God is our cure for the "selfie-syndrome." Click here to read more.



One of the best media awareness organizations, Parents TV Council, offers a practical action-item list for dealing with all the messaging that floods our daily lives. This list is in the form of media resolutions for families. In an early 2016 article entitled “5 Media Resolutions for the New Year,” Melissa Henson, the PTC director of Grass Roots Education and Advocacy and a frequent guest on my radio program, suggests that one of the best ways to deal with the media issues affecting both you and your children is for families to address media challenges together. This adds to the overall accountability factor. If children know Mom and Dad are paying close attention to what they’re watching on TV or seeing online, they will be conscious of their own choices and more comfortable in talking with their parents about those choices. It is a lot easier to address an issue if parents establish regular and open dialogue. I’m sure there are at least one or two of these resolutions that, if applied, could make a real difference in all of our homes.

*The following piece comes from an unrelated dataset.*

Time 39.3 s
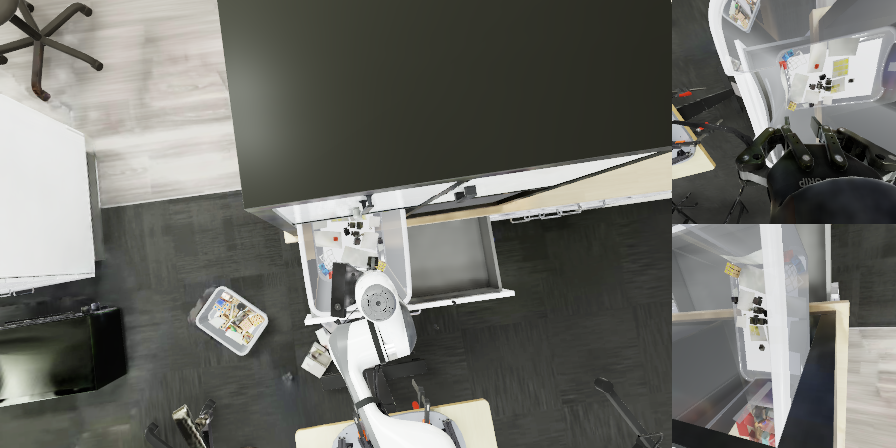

I encourage you to read Henson's article. Here are three of her five resolutions:

  1. Watch, listen, and play with your kids.

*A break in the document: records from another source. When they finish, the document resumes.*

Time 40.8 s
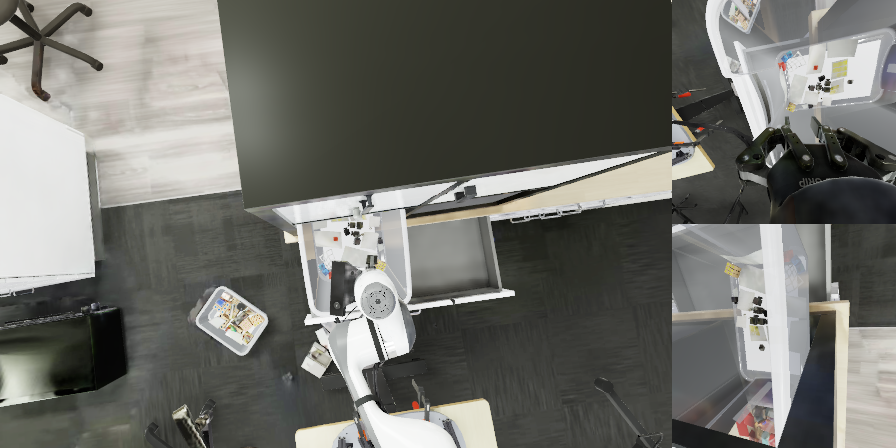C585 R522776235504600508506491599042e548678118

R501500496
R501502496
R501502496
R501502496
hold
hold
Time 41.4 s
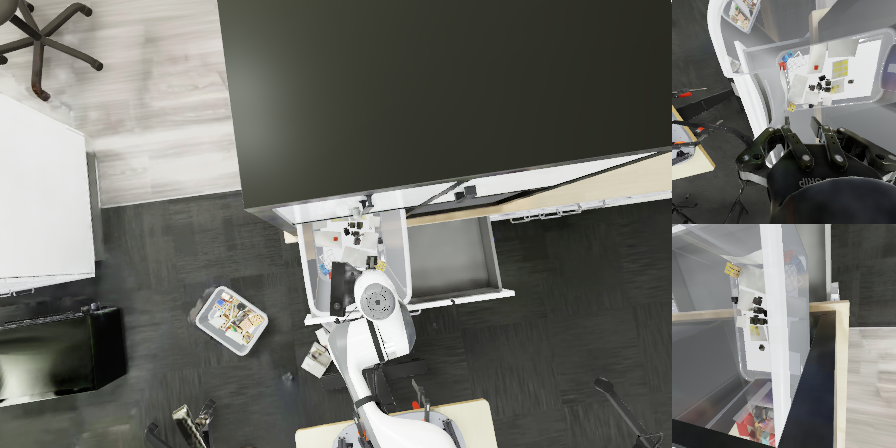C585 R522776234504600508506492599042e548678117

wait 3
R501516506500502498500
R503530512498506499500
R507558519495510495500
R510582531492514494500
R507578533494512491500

    Most children spend more time with media than with any other socializing influence outside of school—that includes parents. If you want to play a role in helping your child develop his or her value system, you must engage while you have time, before the media he or she is consuming has the last say. Sharing media with your children (watching TV with them, listening to the music they listen to, playing video games with them) is not only a good way to fully understand the messages your child might be exposed to, but it’s also the best way to mitigate against any potentially damaging or harmful messages in the media they are consuming.

  2. Cut back.

    Help your kids go on a media diet. Make and enforce media-free times. No cell phones during dinner, for example, or after 8:00 PM. Set up a family game night so that you’re spending time together away from the television. Use the weekends to go on hikes, or ride bikes, or take a camping trip. Time spent with you and away from screens will be far more meaningful to your child in the long run.

  3. Make it count.

    Not all screen-time is created equal. It is increasingly the case that kids have to spend a certain amount of time on computers or tablets in order to do their assigned schoolwork. Time spent Skyping with a parent deployed overseas is an unqualified good. Likewise, time spent on Minecraft or learning how to code; or on some creative endeavor like editing videos or writing for a blog; or with educational programs like Khan Academy or Rosetta Stone should not be viewed in the same way as purely passive activities like watching television. Don’t make media the enemy; make it count.

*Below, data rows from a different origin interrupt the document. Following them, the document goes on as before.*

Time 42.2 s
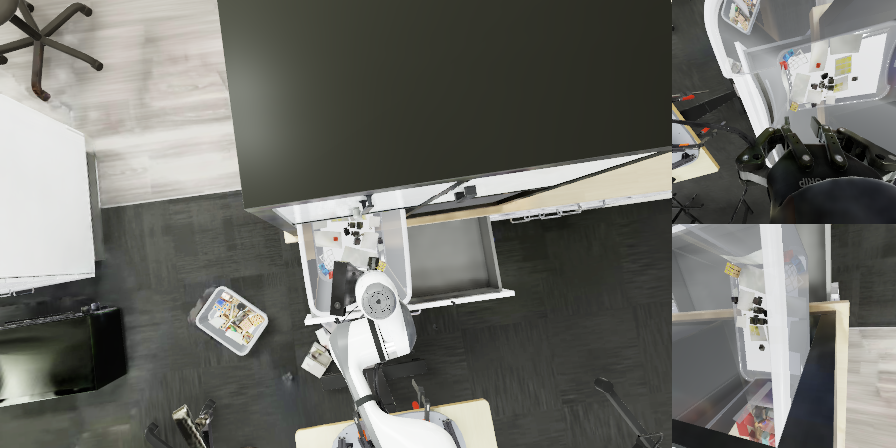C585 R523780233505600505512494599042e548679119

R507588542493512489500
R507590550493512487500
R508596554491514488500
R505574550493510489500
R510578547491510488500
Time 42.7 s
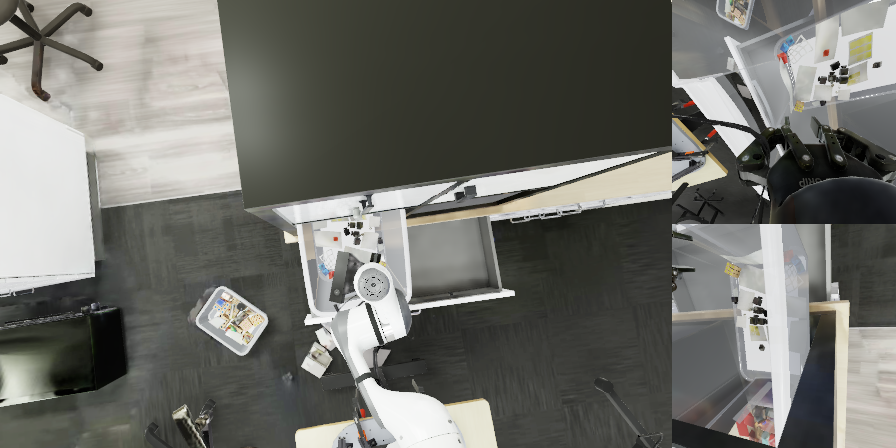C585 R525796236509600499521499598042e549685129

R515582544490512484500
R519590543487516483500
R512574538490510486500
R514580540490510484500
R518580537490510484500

Even if you don’t have children, Henson’s resolutions deserve a closer look. You might even consider inviting some of your friends to join you in putting them into practice. You can do yourself a lot of good by getting your own media habits under control. Why not limit selfies, for example, to those that are very unique and meaningful? A photo op with the pope comes to mind, but if that’s not in your future any time soon, reserve taking selfies with dear friends and loved ones for special occasions, such as a birthday or graduation party or a wedding.

Say so long to selfies at the gym, the mall, and the silly, senseless ones in front of your fridge or in line at the grocery store. The less time you spend taking selfies, the less time you’ll spend posting, tweeting, and thinking only yourself. Such a decision might even result in time for other activities such as prayer and actual “face time” with family.